As federal expenses go, the Forest Service has always been a cheap date, in part because the old federal timber sale program paid thousands of agency salaries and bought thousands of miles of forest roads that are still traveled today by anglers, hunters, hikers, campers and bikers.

Once robust public support for timber production has given way to a preference for outdoor activities that seems incompatible with logging, per se. All good, but what isn’t well understood is that most of the forest restoration work currently underway is designed to protect recreation assets – and could pay its own way without subsidy if greater emphasis were placed on front-end investments in protecting fish and wildlife habitat and air and water quality.

How might we do this?
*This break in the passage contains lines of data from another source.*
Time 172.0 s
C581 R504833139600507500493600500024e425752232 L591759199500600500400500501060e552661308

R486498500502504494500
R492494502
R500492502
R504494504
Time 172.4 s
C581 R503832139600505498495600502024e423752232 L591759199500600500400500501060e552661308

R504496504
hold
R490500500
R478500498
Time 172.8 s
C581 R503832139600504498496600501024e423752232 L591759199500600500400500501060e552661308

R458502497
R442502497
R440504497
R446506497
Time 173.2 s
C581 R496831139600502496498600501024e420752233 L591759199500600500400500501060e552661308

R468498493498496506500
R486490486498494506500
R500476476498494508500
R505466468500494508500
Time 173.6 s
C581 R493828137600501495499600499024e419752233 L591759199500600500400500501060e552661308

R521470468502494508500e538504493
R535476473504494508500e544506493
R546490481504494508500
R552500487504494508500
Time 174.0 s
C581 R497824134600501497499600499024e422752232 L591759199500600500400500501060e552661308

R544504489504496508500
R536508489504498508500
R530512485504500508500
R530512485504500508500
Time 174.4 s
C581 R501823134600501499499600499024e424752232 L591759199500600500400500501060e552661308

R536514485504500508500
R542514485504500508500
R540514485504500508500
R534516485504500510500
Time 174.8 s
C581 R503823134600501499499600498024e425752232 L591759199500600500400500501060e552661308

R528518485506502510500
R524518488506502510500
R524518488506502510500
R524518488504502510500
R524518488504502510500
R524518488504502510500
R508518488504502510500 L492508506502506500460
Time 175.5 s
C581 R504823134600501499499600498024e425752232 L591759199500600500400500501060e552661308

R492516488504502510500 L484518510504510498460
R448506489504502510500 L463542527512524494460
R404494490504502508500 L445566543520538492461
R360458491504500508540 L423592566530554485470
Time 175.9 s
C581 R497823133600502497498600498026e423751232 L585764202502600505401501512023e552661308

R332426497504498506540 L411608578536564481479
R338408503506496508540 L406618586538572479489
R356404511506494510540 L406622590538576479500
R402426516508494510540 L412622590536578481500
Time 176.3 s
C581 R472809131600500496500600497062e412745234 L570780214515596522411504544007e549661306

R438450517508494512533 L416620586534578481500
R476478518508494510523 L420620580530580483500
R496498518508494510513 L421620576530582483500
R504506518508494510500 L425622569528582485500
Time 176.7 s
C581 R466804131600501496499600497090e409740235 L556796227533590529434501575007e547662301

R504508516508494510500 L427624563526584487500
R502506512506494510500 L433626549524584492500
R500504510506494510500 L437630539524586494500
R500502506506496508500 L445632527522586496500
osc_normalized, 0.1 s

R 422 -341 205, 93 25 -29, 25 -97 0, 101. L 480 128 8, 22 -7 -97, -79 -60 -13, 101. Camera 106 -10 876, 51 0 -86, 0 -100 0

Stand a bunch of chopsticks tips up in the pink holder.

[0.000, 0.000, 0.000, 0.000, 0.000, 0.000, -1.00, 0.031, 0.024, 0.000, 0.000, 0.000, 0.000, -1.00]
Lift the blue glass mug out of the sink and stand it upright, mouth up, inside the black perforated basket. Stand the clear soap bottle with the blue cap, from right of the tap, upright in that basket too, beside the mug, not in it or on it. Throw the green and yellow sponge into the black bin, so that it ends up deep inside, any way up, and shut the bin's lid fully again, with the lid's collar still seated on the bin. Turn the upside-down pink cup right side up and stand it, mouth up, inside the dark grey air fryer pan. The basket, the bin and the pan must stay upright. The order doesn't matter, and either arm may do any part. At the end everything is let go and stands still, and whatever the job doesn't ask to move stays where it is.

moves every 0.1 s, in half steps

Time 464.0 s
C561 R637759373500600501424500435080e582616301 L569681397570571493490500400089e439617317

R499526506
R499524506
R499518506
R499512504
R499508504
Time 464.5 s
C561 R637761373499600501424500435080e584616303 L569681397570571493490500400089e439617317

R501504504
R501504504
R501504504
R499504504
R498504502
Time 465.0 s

We could start by laying out restoration projects that more accurately replicate the physical scales of our wildfires and the randomness and their burn patterns. We aren’t doing this because some among us fear large scale projects might lead to a great emphasis on timber production, while others oppose removing trees beyond a certain size, generally 14 inches in diameter.

Recruiting “future old growth” might seem like good conservation - and sometimes it is - but we are leaving too many trees in dangerously dense forests, thus undermining our well-intended effort to reduce the risk of stand-replacing wildfires that kill everything in sight, including the organic layer in which new tree seedlings might otherwise sprout quickly.

If we can bring ourselves to harvest a few larger, commercially valuable trees from each forest restoration project – it doesn’t take many – we can replicate forest stand densities we see in photographs taken in the Intermountain West in the 1890s – and we can pay for scads of worthy outdoor recreation projects that currently go unfunded.